未至、公夢、疾為二豎子、曰、「彼良医也。
未だ至らざるに、公の夢に、疾二豎子と為りて、曰はく、「彼は良医なり。

懼傷我。
我を傷つけんことを懼る。

焉逃之。」
焉くにかこれを逃れん。」と。

其一曰、「居肓之上、膏之下、若我何。」
その一曰はく、「肓の上、膏の下に居らば、我をいかんせん。」と。

医至曰、「疾不可為也。
医至りて曰はく、「疾為むべからざるなり。

在肓之上、膏之下、攻之不可。
肓の上、膏の下に在り、これを攻むるは不可なり。

達之不及、薬不至焉。
これに達せんとするも及ばず、薬至らず。

不可為也。」
為むべからざるなり。」と。

公曰、「良医也。」
公曰はく、「良医なり。
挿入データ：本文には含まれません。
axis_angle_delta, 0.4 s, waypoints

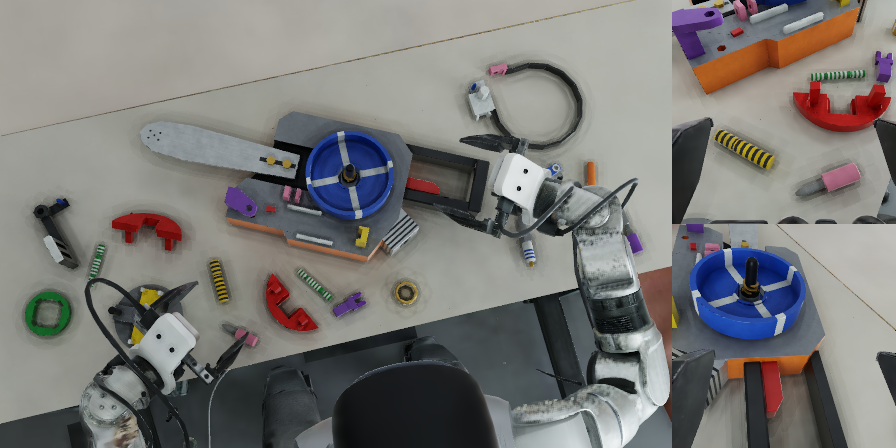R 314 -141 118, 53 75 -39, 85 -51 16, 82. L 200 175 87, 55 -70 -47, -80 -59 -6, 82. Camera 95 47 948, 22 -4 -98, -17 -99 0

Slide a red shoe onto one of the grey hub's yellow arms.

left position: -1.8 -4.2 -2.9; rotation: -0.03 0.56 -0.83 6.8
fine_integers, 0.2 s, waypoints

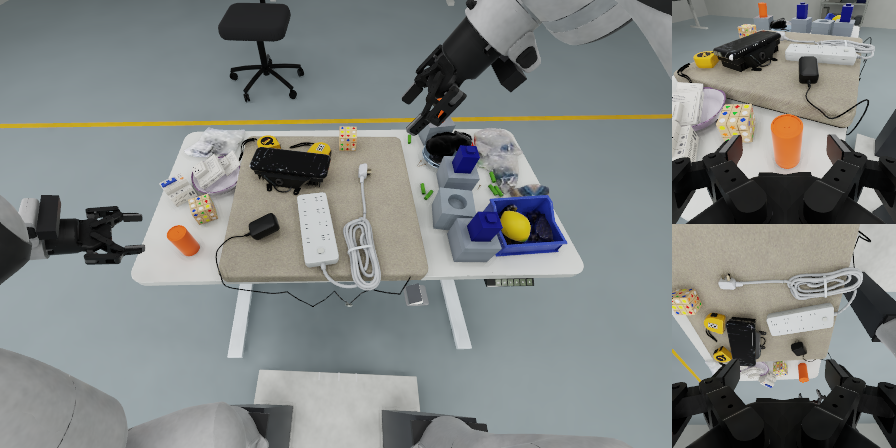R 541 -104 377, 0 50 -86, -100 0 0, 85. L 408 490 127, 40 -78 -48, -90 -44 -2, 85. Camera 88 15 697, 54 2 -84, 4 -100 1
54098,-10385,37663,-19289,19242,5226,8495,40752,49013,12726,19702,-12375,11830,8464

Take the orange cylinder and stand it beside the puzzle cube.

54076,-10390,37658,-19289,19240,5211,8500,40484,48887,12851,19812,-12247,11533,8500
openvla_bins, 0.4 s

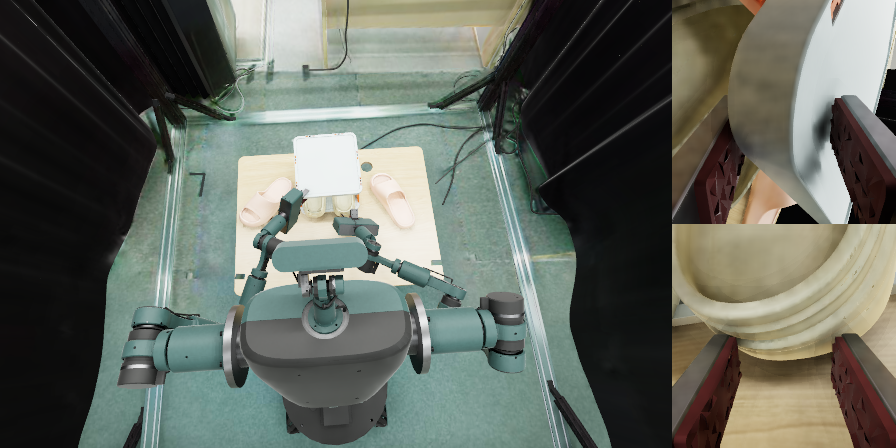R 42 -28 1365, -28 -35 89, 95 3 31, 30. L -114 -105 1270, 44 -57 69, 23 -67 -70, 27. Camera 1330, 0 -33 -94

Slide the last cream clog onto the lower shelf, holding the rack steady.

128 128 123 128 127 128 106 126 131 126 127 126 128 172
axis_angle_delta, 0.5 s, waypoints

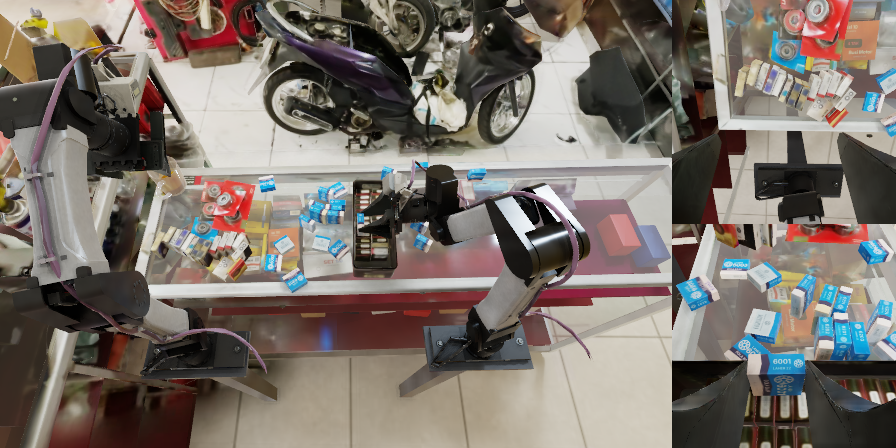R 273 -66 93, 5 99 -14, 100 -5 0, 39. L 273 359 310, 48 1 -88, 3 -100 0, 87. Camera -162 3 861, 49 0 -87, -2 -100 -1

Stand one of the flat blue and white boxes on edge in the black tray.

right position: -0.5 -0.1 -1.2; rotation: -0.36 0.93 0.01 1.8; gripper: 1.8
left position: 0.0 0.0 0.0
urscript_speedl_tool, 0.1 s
」と。

厚為之礼而帰之。
厚くこれが礼を為してこれを帰らしむ。
【注】 ○晋景公(在位 599-581B.C.) 春秋時代の晋君。公は爵位。 ○疾病 病気が重い。 ○秦伯 秦君。伯は爵位。 ○医緩 緩という医者。 ○豎子 子ども。 ○肓之上、膏之下 胸元。心臓の下、横隔膜の上の隠れた部分。 ○達之不及 針を打っても届かない。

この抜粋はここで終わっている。